The presence of the gradient term of phase fraction is responsible for this short coming which cause floating point exceptions when it encounters large gradients. The use of upwind interpolation scheme to solve for phase fractions restricts the use of large time steps. It is not a major problem for transient flows due to the presence of a small time step. When a steady state solution is sought, the demand for a small time step may be a drawback.
• Volume averaged equations are implemented in the solver. The presence of porososity, porousPlug and tortuosity fileds provides a generic operating form for the solver. The porous drag terms and the effect of porosity can be switched on in a particular zone by setting the mentioned fields appropriately. Currently, isotropic and non deformable porous media have been modelled. Extensions to orthotropic media can be done by adding appropriate tensorial terms in the solver. The equations are inversed for this purpose. The results generated by the solver is in close agreement.
• Transport of temperature of the mixture assuming local thermodynamic equi-librium between components accurately predicts the transfer of temperature in the pseudo homogeneous media. The difference between the contour of tem-perature in a non porous domain and porous domains can be seen in figures 5.9 and 5.12.
• The deviation in Nusselt number is attributed to the use of only the relative pressure values for simulation. But it does not largely affect the simulation since all the terms which are related by ideal gas properties are properly ac-counted by adding a value of 105Pa to the relative pressure solved for incom-pressible flows. The calculation of gradients at the wall in order calculate Nusselt number is also speculated to be the cause for the error. The probe location for calculation of gradient at a wall can vary continuously in the cell adjacent to the wall. The temperature also varies accordingly resulting in many possibilities to calculate temperature gradient at the wall.And even a small variation in its value affects the final solution quite largely.
• Temperature dependance of viscosity and diffusion coefficients have been mod-elled in the solver. Density is considered as a scalar in the solver. This restricts its dependance on temperature. It is also predicted to be a source of error in the final solution. A large dependance of variables exist on density in the solver. Hence to convert it into a scalarField may prove detrimental since the aspect of considering individual components as incompressible may be violated and cause mass conservation problems.

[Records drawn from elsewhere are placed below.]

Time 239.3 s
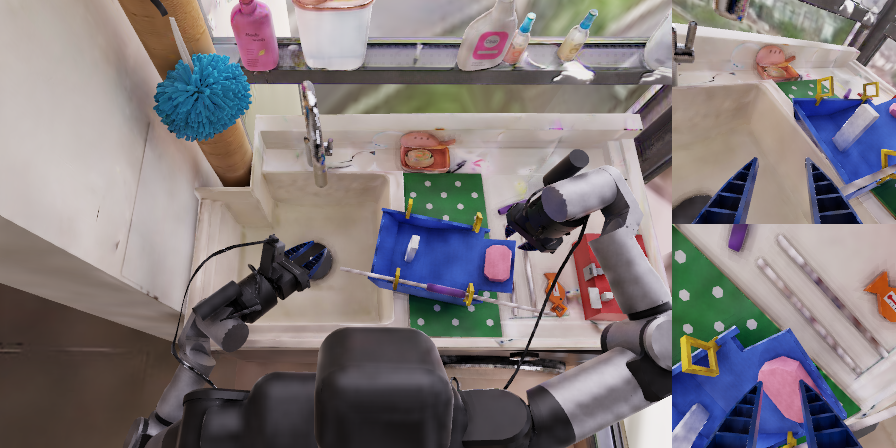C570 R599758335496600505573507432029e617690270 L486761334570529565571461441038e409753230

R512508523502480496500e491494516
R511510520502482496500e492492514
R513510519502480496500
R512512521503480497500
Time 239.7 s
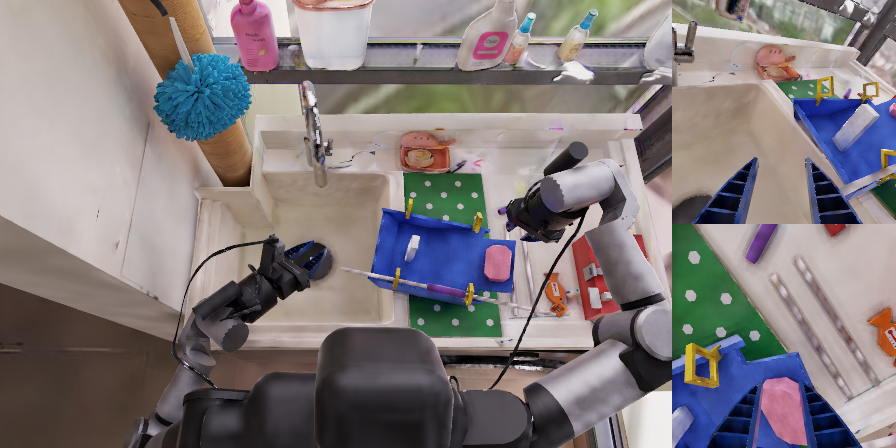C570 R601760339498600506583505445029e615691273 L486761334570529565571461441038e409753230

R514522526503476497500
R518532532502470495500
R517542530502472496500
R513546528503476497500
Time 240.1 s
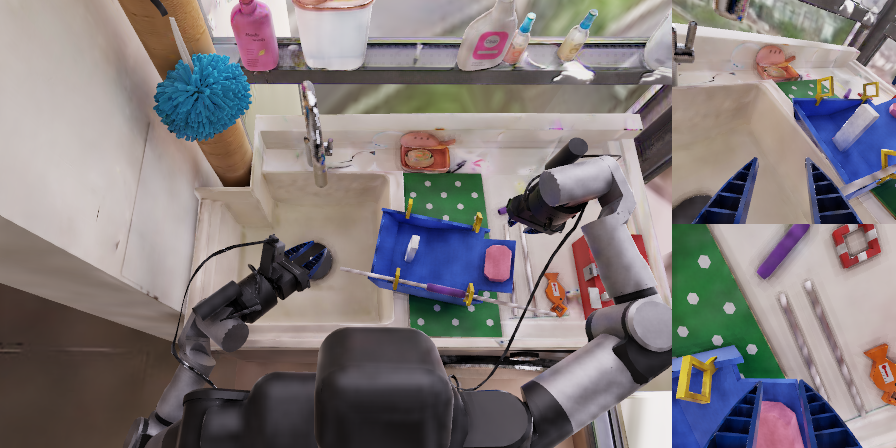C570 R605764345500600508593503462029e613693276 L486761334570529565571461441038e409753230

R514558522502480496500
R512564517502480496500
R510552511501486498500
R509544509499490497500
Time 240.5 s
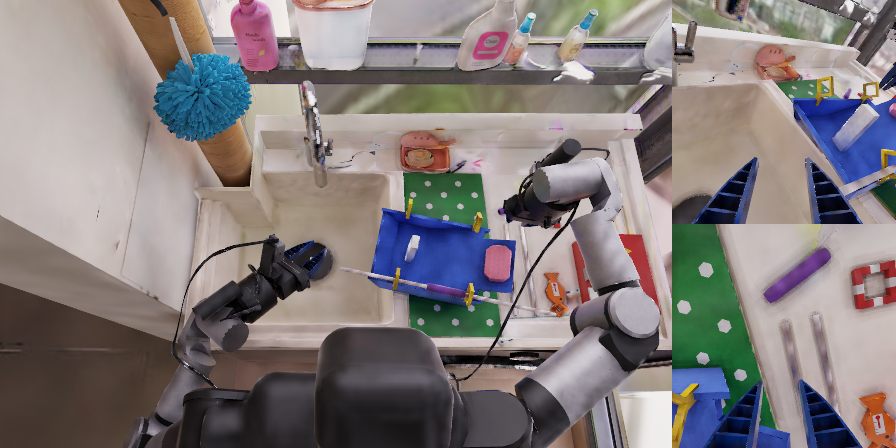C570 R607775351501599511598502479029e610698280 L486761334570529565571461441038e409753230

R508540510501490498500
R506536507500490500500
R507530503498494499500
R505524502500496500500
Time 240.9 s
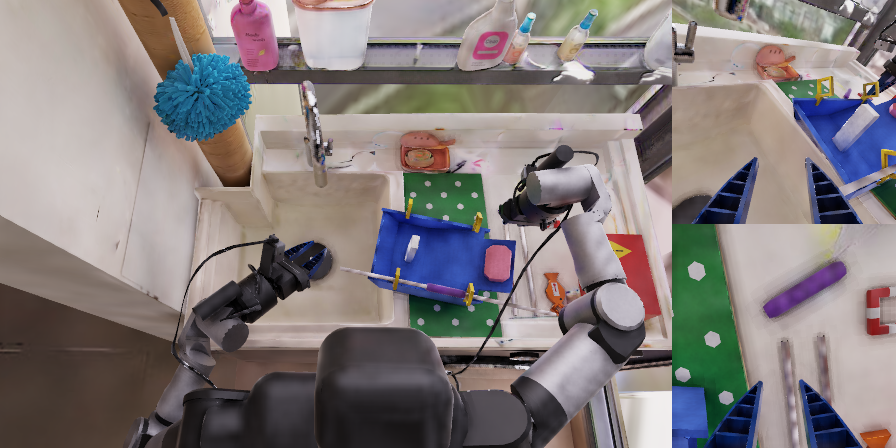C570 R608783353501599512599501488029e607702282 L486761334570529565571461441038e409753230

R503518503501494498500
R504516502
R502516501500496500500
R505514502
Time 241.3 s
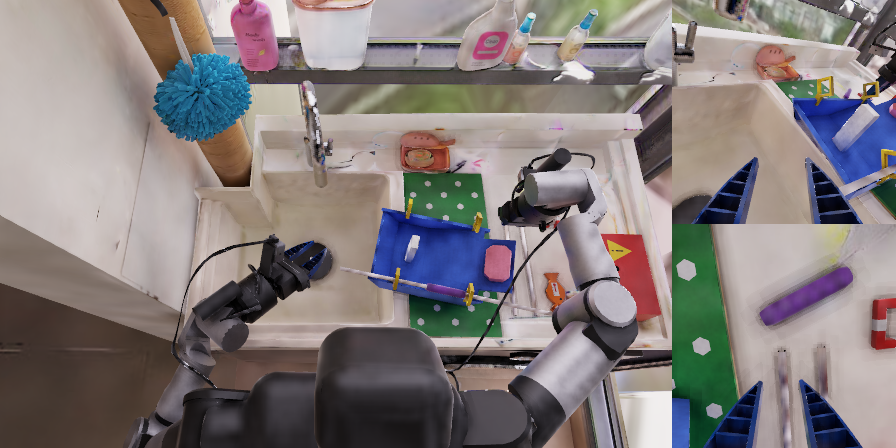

• Source terms which consists of pressure terms are modelled explicitly. Pro-jecting pressure dependant source terms out of the momentum equation and solving for them in the poisson equation which is set for pressure improves the accuracy and may even reduce the small time step requirement. But the presence of velocity terms simultaneously poses a problem in doing so since pressure-velocity is solved using a segregated approach.Thus, using a coupled solution procedure would be suitable for handling the source terms which con-tain pressure and velocity terms. The article [16] which implements a coupled pressure based solution using a block matrix structure may be taken as a cue for establishing a coupled solution procedure. Further, Maxwell Stefan terms are added explicitly in the solver. A semi-implicit treatment of the terms may improve accuracy in flows involving large pressure gradients.
• Reaction terms can be easily added to the phase continuity equation in the solver. The MULES algorithm which solves the equation contains explicit and implicit source terms as its arguments. Thus reaction can be modelled by passing the source term field to the function.